We proceeded to talk for several hours about the idea that became Baseten. I found the diagram from my first meeting notes, which I’ve now seen Tuhin recreate some form of many times over the past two years.

THE CHALLENGE OF UNLOCKING ML’S VALUE

We are at an extraordinary point of time in the arc of machine learning. Increased sophistication in collecting and managing data, advancements in model architectures (giant transformers!), open-source pre-trained model availability, and ever larger and cheaper compute all seem to come together to promise tremendous value for enterprises – and potentially even an economy of abundance. McKinsey famously estimated that industries could unlock $5T+ of value from integrating ML. And yet, real progress has fallen short.

We constantly hear from technical and business leaders that despite significant investments in AI, they are nowhere near reaching that promised land. They describe a fatigue that has begun to set in, believing AI to be the domain of a few elite companies. We hear the frustrations from individual contributors that their models become shelfware.

MOVING FROM RESEARCH TO IMPACT

Baseten’s co-founders Tuhin Srivastava (CEO), Amir Haghighat (CTO) and Philip Howes (Chief Scientist) started the company based on their collective, first hand experience. At pioneering creator marketplace Gumroad, Tuhin and Phil were data scientists who had scrappily become full-stack engineers so they could use ML to defend against fraud and abuse, and moderate user-generated content. At Clover Health, Amir had led teams that developed ML models to drive population health management.

In talking to their friends at companies of differing scales and verticals, they realized the pain they faced was widespread.

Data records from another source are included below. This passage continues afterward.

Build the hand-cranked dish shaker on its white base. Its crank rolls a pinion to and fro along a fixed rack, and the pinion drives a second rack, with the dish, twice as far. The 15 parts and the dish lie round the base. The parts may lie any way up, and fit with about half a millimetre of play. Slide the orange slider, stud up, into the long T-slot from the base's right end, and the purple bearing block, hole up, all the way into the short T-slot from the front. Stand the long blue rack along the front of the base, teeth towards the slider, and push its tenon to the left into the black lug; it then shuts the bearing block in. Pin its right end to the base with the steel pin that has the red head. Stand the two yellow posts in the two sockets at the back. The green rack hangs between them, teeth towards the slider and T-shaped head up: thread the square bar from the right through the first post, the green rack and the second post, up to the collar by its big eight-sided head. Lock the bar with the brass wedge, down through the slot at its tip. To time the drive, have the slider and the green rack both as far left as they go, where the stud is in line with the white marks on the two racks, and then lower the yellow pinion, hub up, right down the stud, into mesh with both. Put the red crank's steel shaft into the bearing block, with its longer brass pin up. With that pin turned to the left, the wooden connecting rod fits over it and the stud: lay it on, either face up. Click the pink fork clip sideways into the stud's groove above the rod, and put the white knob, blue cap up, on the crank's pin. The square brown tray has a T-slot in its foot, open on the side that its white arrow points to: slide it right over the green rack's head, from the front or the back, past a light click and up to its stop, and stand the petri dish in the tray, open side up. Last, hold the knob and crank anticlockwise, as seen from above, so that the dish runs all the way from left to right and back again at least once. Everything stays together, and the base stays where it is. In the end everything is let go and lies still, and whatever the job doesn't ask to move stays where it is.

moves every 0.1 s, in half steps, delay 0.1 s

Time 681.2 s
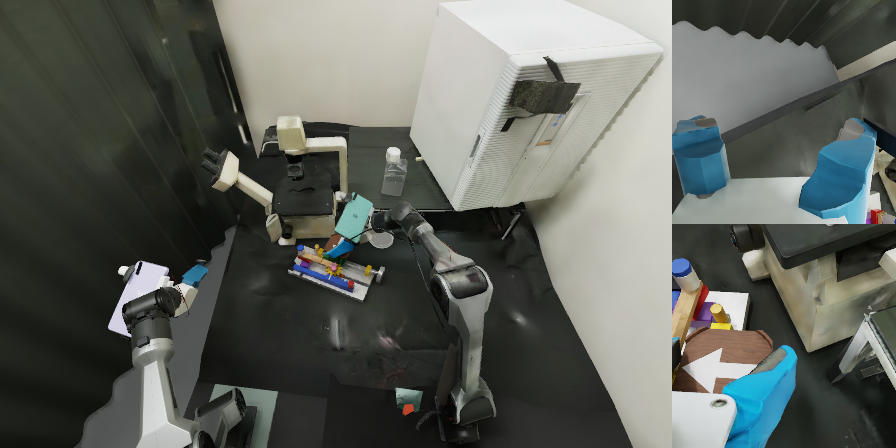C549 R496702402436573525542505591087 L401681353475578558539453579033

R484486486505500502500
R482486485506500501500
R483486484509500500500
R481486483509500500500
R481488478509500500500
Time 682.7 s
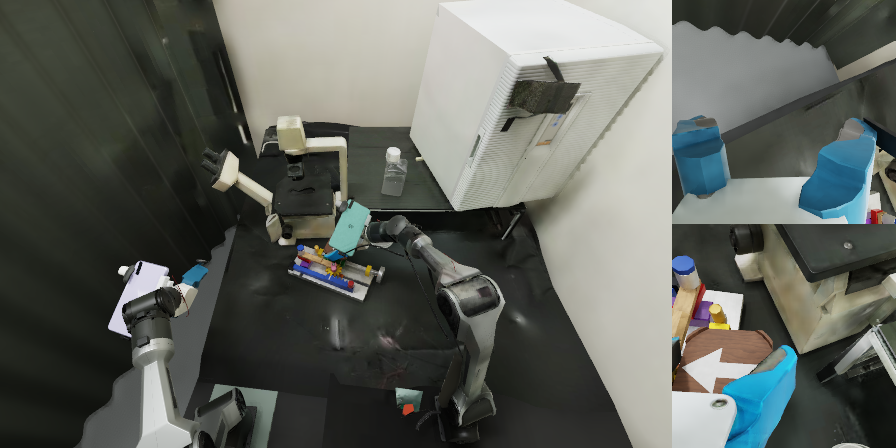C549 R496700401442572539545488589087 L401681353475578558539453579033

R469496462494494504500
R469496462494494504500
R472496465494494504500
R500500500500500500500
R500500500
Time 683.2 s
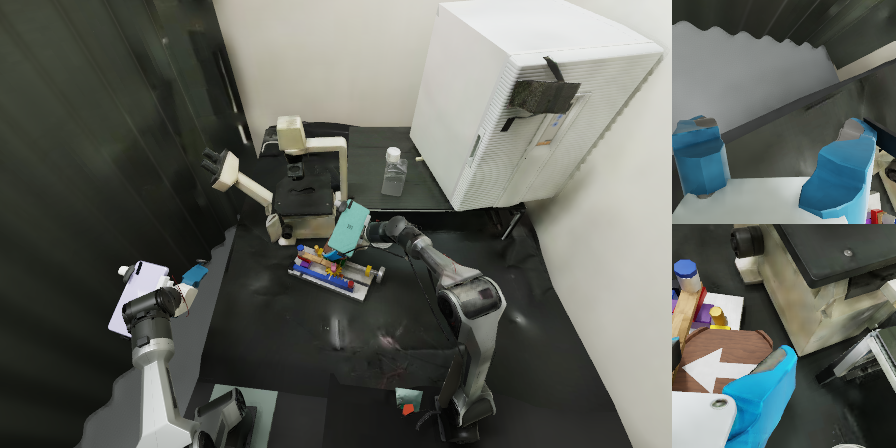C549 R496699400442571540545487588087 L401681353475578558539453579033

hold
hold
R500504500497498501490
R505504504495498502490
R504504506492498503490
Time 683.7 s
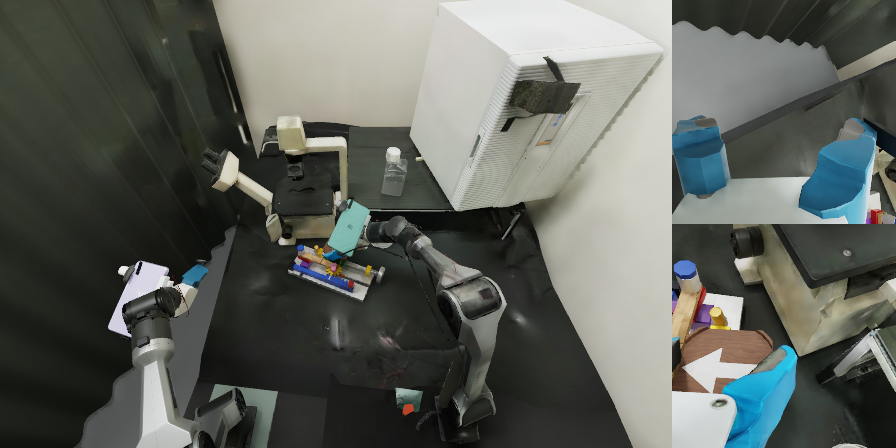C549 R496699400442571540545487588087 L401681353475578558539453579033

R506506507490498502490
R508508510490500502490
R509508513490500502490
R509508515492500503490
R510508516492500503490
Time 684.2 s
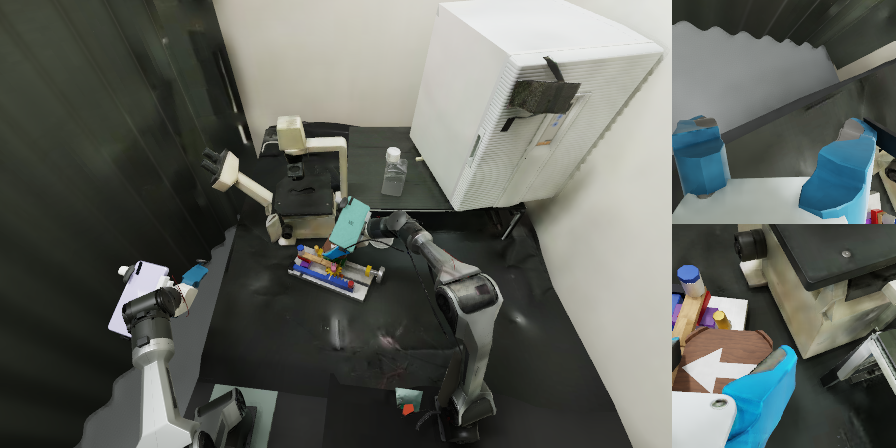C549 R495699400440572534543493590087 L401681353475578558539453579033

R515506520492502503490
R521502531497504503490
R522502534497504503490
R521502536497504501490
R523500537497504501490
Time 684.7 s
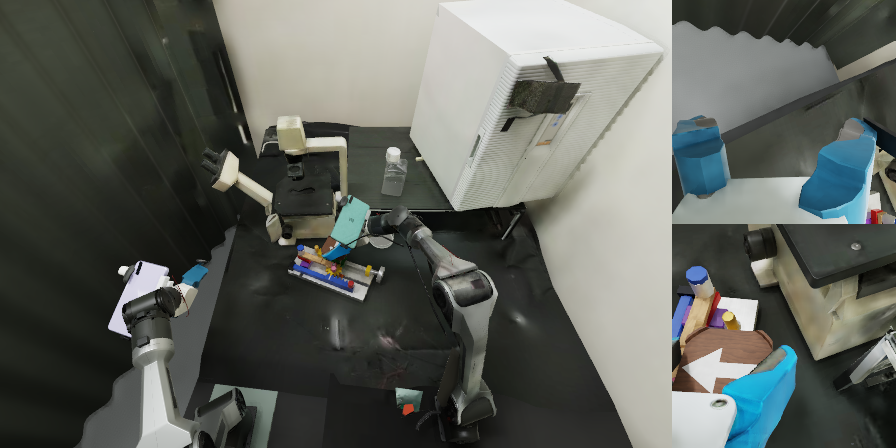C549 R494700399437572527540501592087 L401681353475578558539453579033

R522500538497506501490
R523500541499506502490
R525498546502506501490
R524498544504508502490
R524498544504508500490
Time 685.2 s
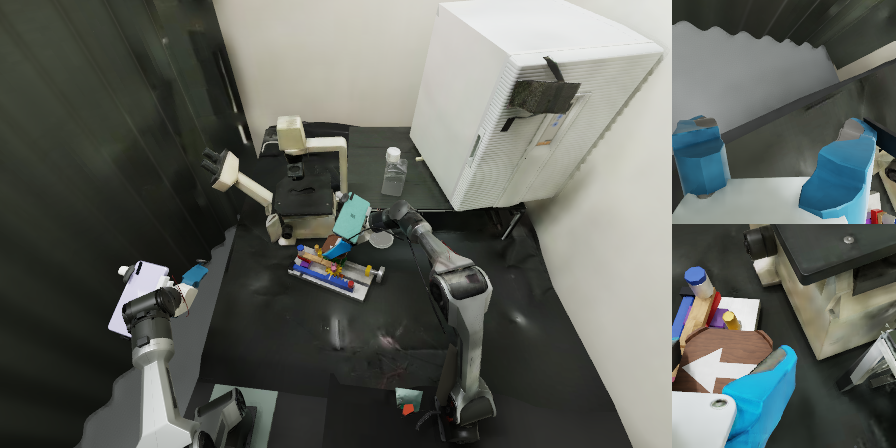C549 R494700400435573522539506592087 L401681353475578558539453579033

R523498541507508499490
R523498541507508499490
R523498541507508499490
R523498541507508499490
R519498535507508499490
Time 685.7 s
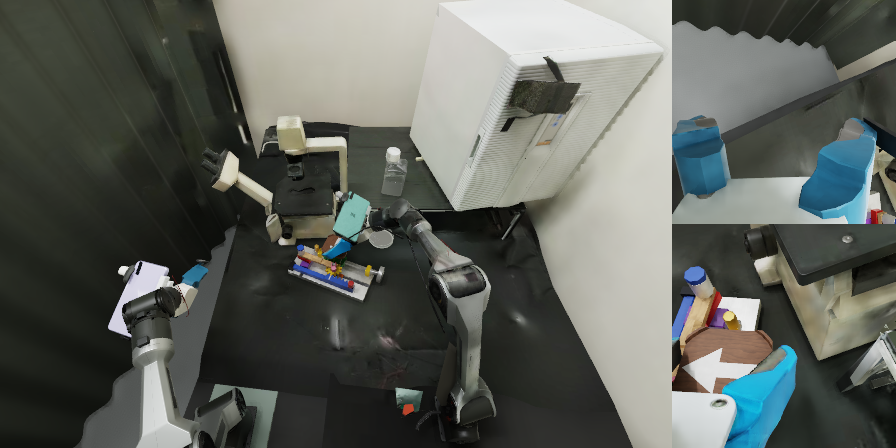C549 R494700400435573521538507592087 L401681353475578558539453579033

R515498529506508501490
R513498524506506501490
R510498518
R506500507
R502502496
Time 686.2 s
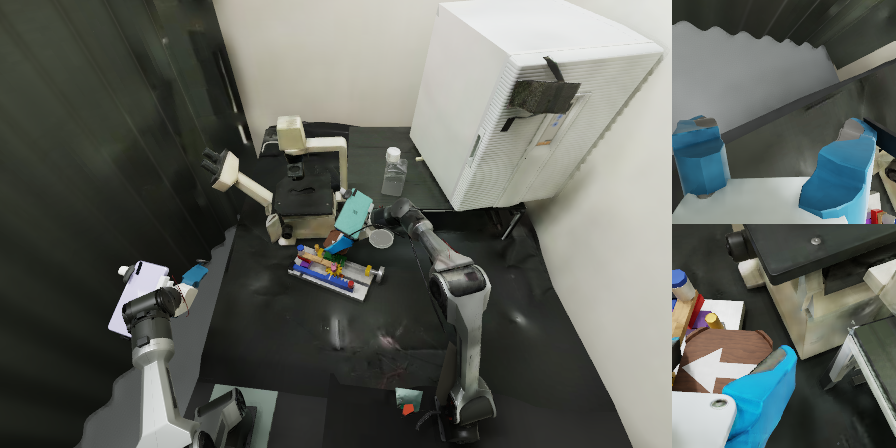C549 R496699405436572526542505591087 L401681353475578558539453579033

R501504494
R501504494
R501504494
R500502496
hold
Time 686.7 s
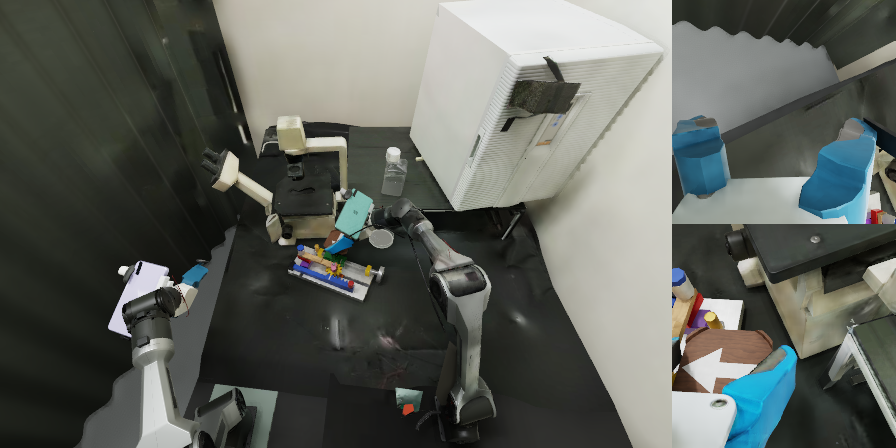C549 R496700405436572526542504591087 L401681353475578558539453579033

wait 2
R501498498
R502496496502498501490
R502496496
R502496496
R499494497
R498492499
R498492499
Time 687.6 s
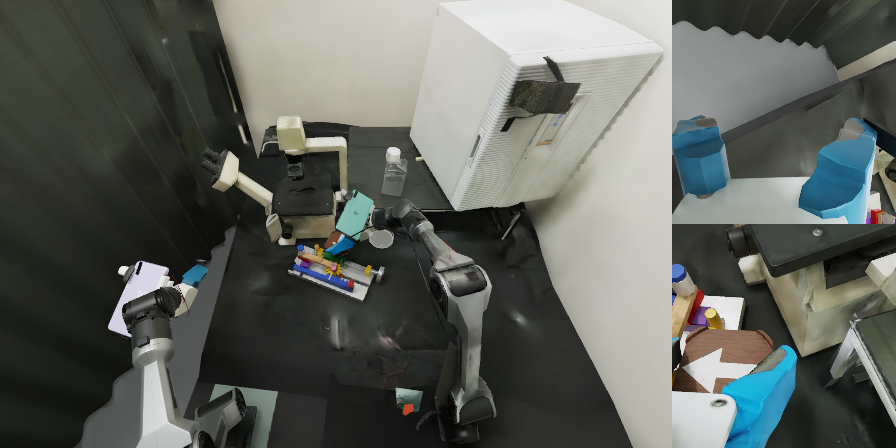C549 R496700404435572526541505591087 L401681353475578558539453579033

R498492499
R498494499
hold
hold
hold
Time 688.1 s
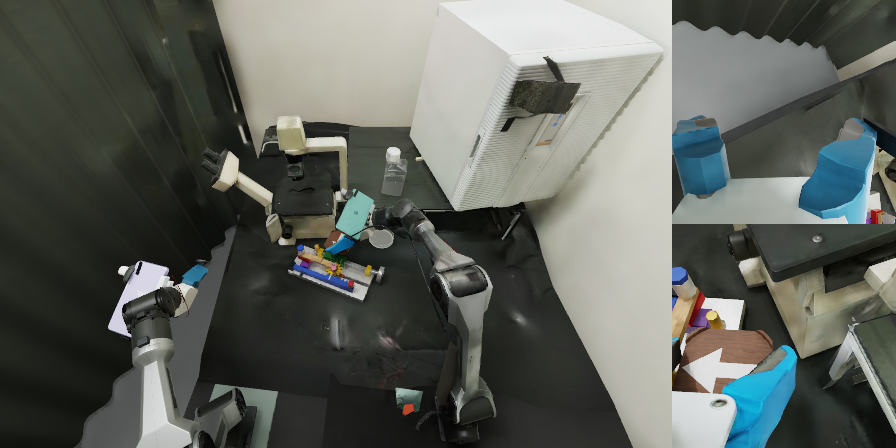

Operationalizing ML requires high coordination, highly skilled engineering and product work beyond data science. Today, once they have trained a model, data science teams need to coordinate with data teams to implement data pre and post-processing. They need to work with devops and backend engineers to deploy and serve the model as an API (with the output usually being a prediction, classification, or generation of some content). From here, companies need to integrate that API into existing systems and processes, or invest front-end development and design resources to build new interfaces for end users, as well equip the end users with sufficient context to interpret and accept or reject the ML predictions. They need to stitch all of this together, scale it and monitor it.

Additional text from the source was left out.